John Holmes: Everyone is very conscious of the corruption problem and the transparency issues that are there. Various mechanisms have been put in place to make sure the money is being tracked and therefore it's gone to where it's supposed to go to. There's a committee of Haitian civil society which is supervising this, and of course the international community is worried about this too. The only thing I would say is, if you obsess about this point too much, you finish up where we started in Haiti, which is bypassing the government, disempowering them, condemning Haiti to being dysfunctional for good. So you probably have to take some risks that some money will go missing, but you have to go through the government and not try and leave them out.

# on working with the military

John Holmes: There's a more general point about the military actors particularly in natural disaster situations ... there's no point having our heads in the sand about this. They are there, they will be there for most natural disasters. They will be very important actors, so we need to get on with them. We need to have the civil-military coordination structure set up ... in advance and not try to improvise on the ground because it gets too difficult.

# on flaws in assessing survivors' needs

Ross Mountain: The needs assessment (is) extremely artisanal at the present time ... there's got to be a better way of getting a clearer take on this. If military people can read the licence plate on your car, how is it we can't know rather better what the extent of damage is without saying 'what do you think?'. This is a major weakness in our system.

Linda Poteat: The needs assessment issue is a big one. This is something where we have to discipline ourselves because when you have all the sectoral folks wanting to do one assessment together, everyone has 10 questions they want to ask.
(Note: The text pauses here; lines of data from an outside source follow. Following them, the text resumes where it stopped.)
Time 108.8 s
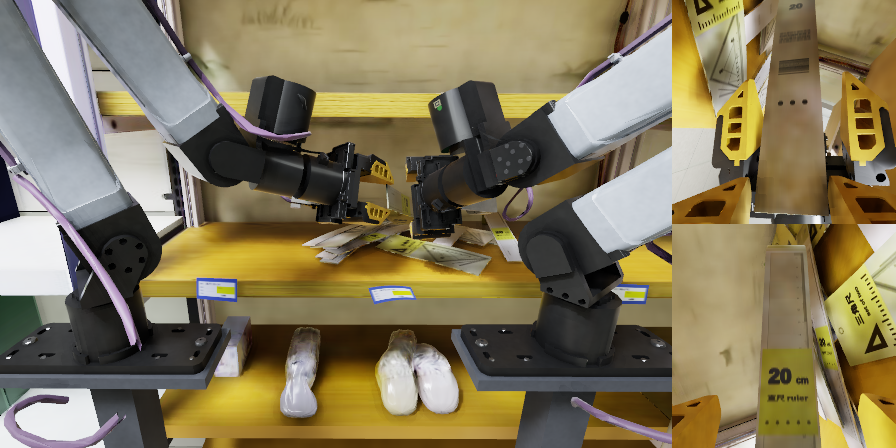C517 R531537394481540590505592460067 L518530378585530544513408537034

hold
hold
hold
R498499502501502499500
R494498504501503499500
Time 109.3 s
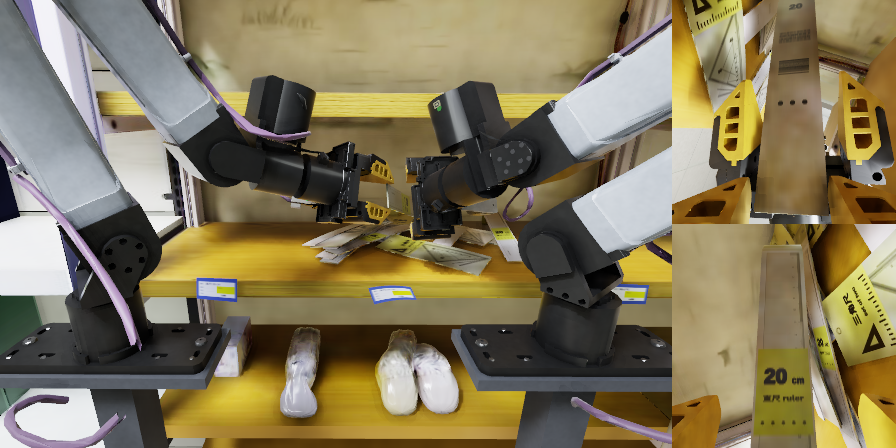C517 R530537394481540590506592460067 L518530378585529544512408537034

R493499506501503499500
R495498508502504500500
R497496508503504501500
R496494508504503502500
So you end up having 80 to 100 questions, which is almost impossible for the statisticians to compress.

# on the likelihood of more 'mega-disasters'

Ross Mountain: We're likely in the natural disaster area to confront more and more of these kinds of disasters ... Indisputably, it has been - be it Haiti, be it Pakistan now - beyond the effective equipment of the international community to deal with. We have not got the tools, the horses, the approaches to do it. We really need to, if we're looking ahead to the future, see how we can deal with this. Are we ever going to be able to manage this?
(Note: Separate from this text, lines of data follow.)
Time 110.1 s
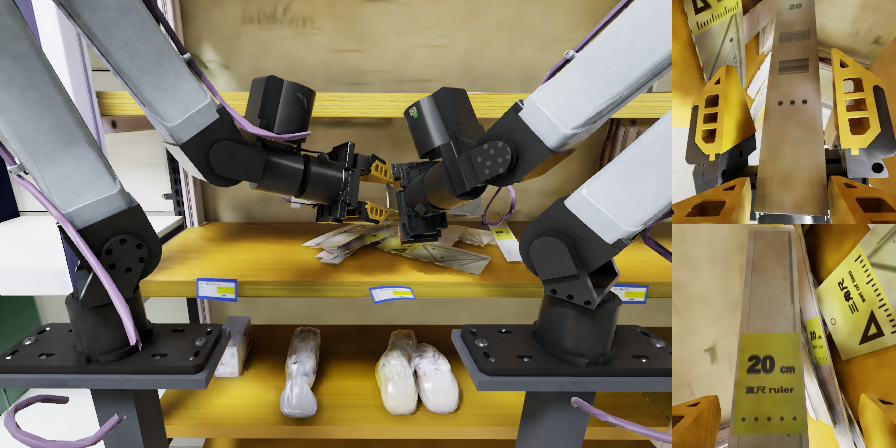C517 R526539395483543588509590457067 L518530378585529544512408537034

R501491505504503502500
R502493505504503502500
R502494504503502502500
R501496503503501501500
# on the challenge of working in urban areas

Linda Poteat: We do not know how to do urban disasters. All of us were trained in rural response. We have particular challenges in an urban situation with water and sanitation - you just can't dig up a latrine in the middle of the city. We're used to camps that are delimited, where you set up your own security. In a city you can't really do that. People were settling in open spaces. A lot of the NGOs were really nervous about taking on the camp management responsibility because they couldn't secure those spaces.